まったくの更地に建物を建てると、更地ではなくなった分だけ土地の価格が下がります。これを建て付け地減価といいます。
これとは別に「土地を借りる権利」つまり借地権が建物が住居の場合には発生しますが、土地の使用貸借の場合には発生しません。
土地評価をする際に借地権価格の控除をするのですが、使用貸借の場合には認めません。既述の建て付け地減価分が土地価格から控除されるレベルです。
家賃などは親戚だから払わない、貰わないが固定資産税だけは負担するという場合でも使用貸借契約です。
売買価格相場が3千万円の土地を、タダでもらったというなら贈与税の対象になりますが、今回は土地の使用貸借ですから贈与税の問題は発生しません。

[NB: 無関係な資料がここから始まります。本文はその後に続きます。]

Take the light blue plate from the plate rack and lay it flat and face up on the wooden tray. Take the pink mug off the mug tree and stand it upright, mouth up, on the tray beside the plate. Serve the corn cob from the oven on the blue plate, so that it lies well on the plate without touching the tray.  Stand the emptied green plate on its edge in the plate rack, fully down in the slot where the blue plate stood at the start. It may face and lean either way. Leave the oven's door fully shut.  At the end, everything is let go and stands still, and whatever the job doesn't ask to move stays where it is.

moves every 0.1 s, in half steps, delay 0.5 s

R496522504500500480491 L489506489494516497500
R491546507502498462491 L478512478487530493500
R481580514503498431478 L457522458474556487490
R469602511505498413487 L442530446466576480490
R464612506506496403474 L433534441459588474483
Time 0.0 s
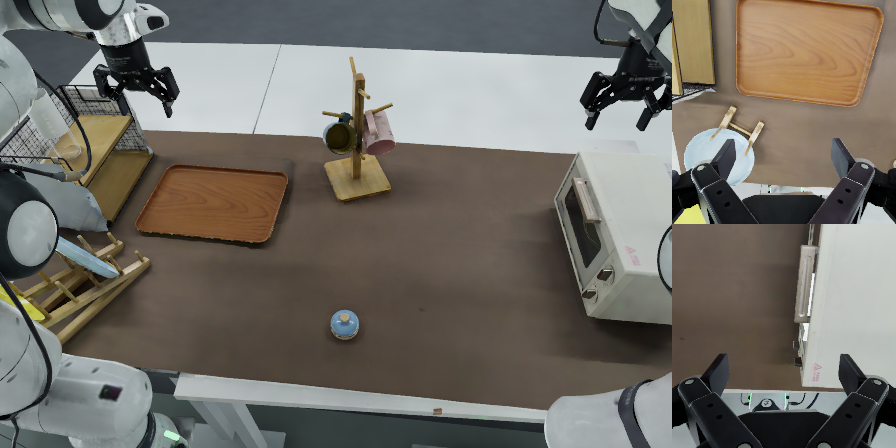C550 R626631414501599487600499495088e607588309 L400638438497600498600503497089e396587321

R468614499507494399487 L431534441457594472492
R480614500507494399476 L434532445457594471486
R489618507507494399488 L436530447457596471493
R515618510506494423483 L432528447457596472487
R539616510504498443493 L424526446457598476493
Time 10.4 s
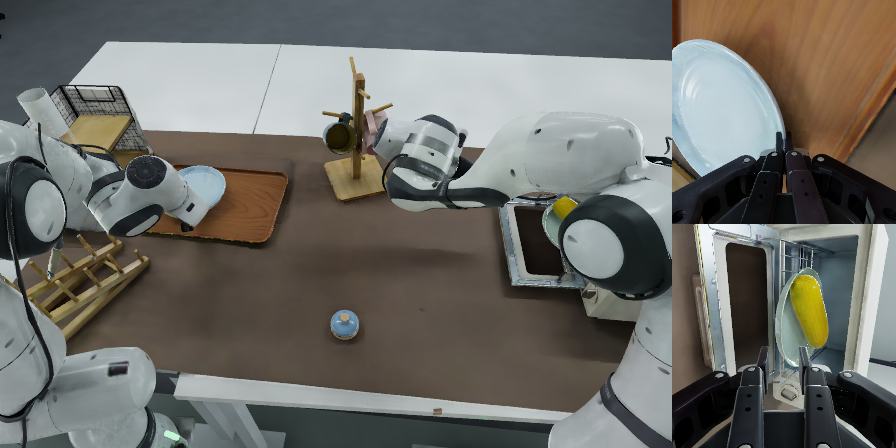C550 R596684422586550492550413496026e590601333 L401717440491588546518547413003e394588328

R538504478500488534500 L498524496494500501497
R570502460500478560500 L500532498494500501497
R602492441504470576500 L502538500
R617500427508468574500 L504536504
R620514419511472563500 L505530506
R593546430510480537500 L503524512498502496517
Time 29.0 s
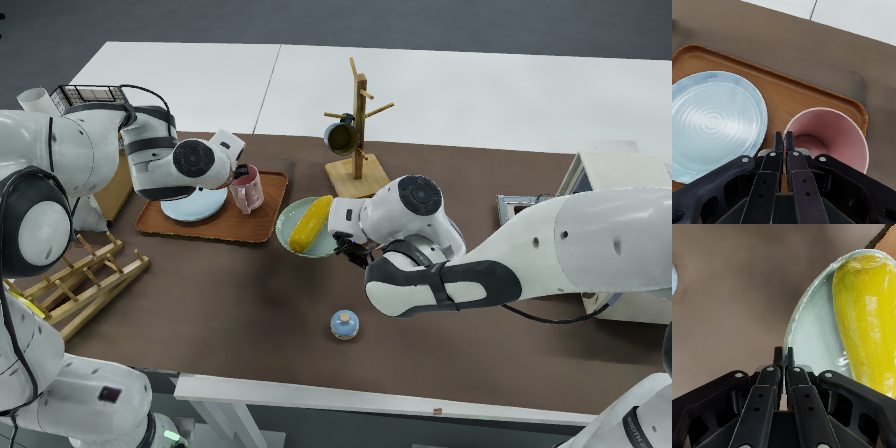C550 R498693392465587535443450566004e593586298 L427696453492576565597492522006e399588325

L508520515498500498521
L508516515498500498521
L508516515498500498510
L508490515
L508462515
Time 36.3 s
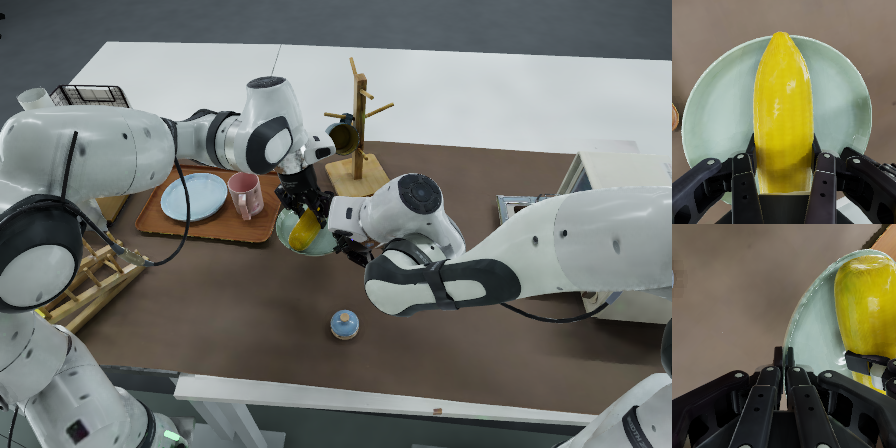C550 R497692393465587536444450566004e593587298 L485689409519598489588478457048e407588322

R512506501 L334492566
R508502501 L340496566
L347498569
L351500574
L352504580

また、仮に贈与税がでるとしたら家を建てた人に課税されます。
元々贈与税は「貰った人」に課税される税金だからです。この点誤った回答があるようです。
ところで、土地の上に建物とくに住居が建った場合には、権利関係が複雑になります。
使用貸借なので借地権など認めないわけですが、では土地所有者がその建物を自由に取り壊しできるかというとできません。
建物は自分のものではないからです。
貸す人間と、貸してもらう人間の間では充分納得していることで「ウダウダいう気は無い」ことですが、数年数十年後に問題になる可能性が大きいです。

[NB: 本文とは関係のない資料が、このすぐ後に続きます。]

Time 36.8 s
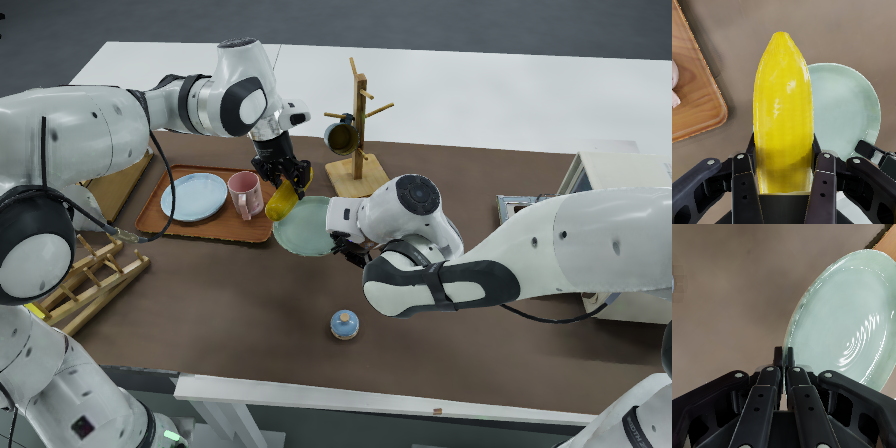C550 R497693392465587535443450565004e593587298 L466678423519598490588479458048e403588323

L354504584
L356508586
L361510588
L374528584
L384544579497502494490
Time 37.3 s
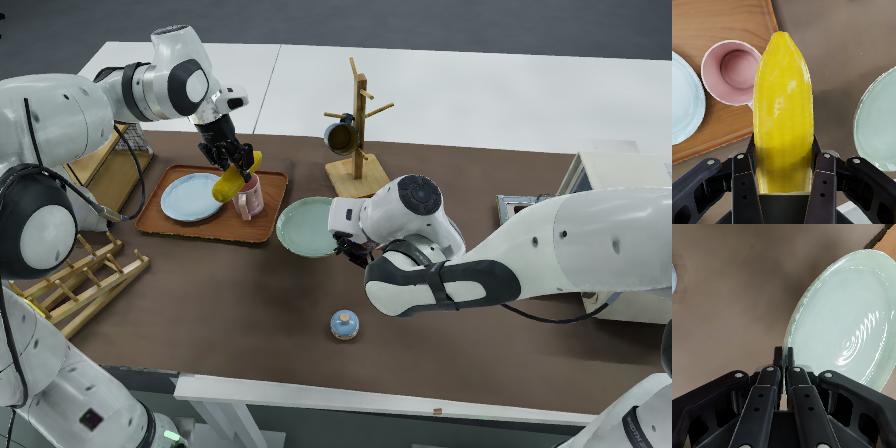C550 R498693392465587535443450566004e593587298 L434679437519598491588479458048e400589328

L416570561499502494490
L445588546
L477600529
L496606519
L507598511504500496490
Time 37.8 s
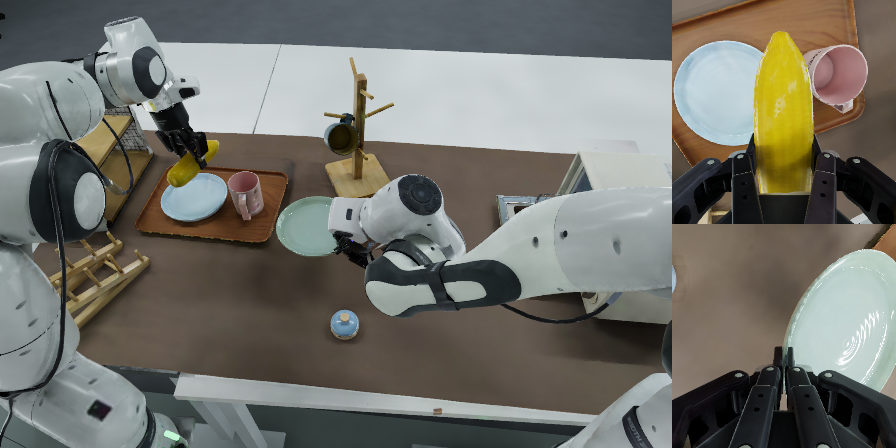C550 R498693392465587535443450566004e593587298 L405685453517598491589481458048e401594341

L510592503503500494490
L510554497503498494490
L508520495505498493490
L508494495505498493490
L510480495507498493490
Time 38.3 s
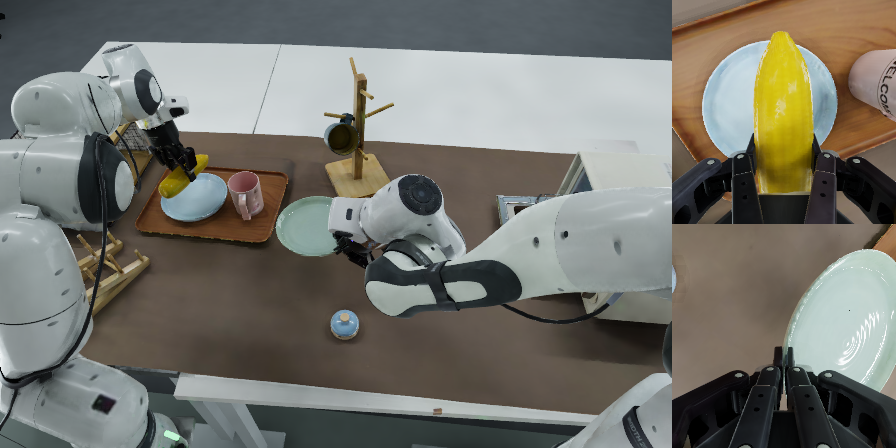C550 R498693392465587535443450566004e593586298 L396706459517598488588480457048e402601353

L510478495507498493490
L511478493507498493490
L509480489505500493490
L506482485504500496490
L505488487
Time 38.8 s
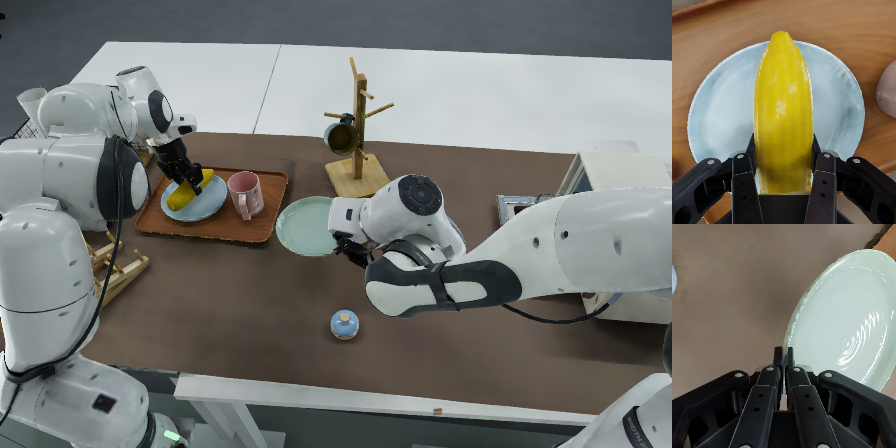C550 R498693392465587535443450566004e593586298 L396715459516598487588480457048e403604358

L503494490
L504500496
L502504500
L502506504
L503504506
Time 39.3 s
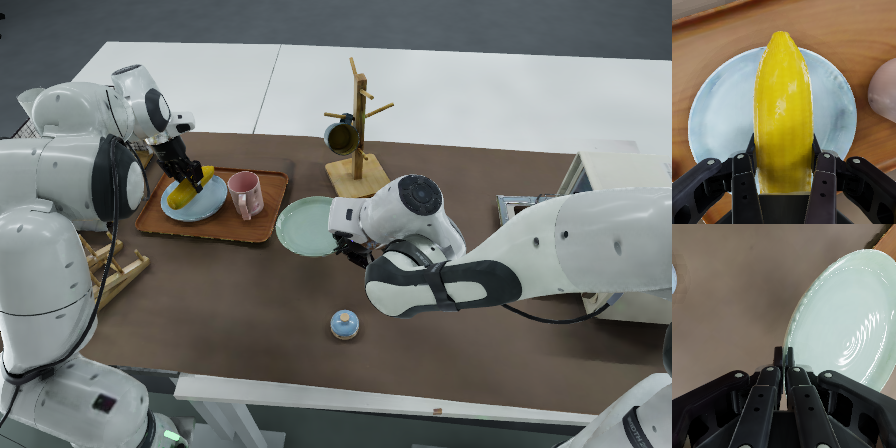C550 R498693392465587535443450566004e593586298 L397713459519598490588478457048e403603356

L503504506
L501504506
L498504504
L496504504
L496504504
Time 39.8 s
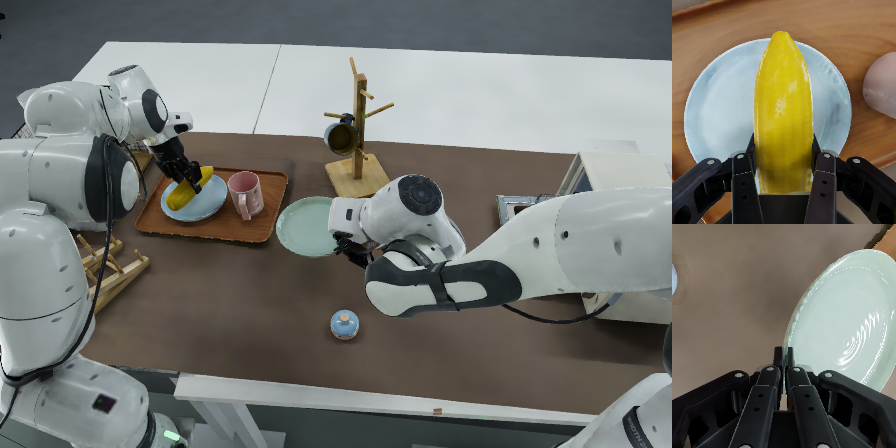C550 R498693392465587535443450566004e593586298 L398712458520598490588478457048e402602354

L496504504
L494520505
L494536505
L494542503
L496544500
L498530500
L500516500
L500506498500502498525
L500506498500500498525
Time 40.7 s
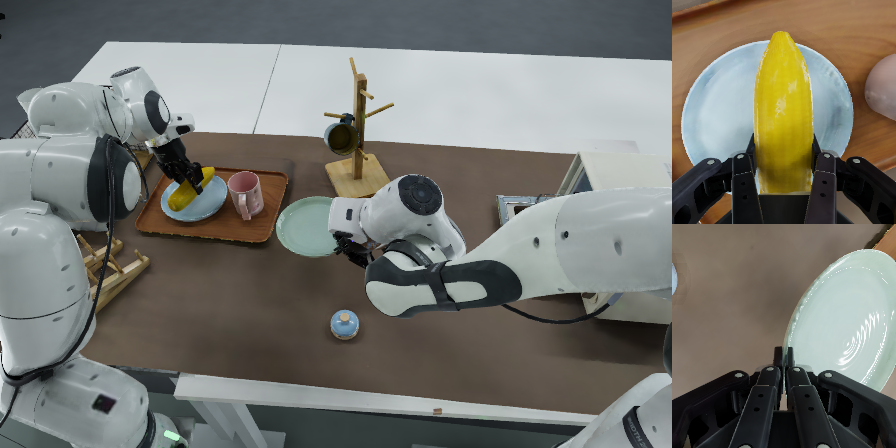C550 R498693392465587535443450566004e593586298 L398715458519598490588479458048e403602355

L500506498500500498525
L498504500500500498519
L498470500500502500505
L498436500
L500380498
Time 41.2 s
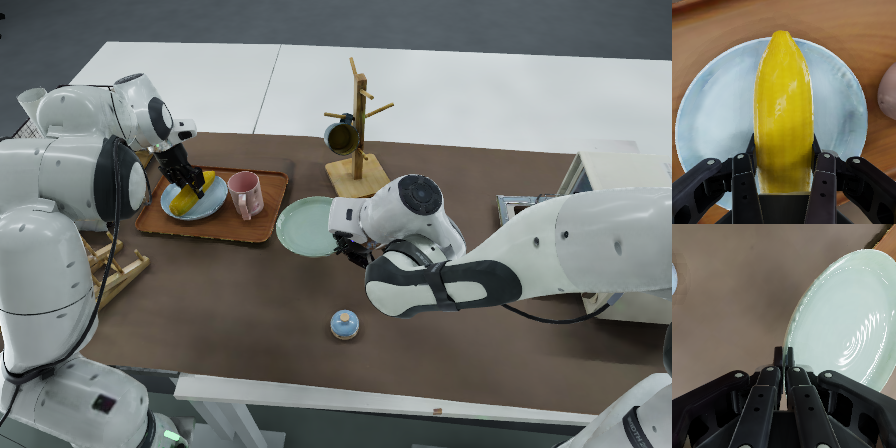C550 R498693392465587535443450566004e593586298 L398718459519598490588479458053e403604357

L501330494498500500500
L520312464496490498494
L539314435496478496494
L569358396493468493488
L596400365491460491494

土地を相続などで得た者(子や孫)が、どうしてじいちゃんの土地なのに、他の伯父さんが住んでるの?出てってもらえないの?という話題が出ます。
使用貸借ではなく賃貸借契約を結んでおくべきでしょう。
「今使ってないから、賃料なんていいから、固定資産税だけくれよ」という貸し借りは、多くの場合「揉め事の種」になることを知っておかれるべきです。
とりもなおさず「借地権」という権利が発生するからです。
兄弟だから親戚だからと安易に家を建てさせてしまうと、自分の土地なのに自由に使えないので、困ったということになります。土地は貸すぐらいならやったと思えという言葉があります。
今回も「やった」と思うほうがいいかもしれません。すると贈与税が発生しますね。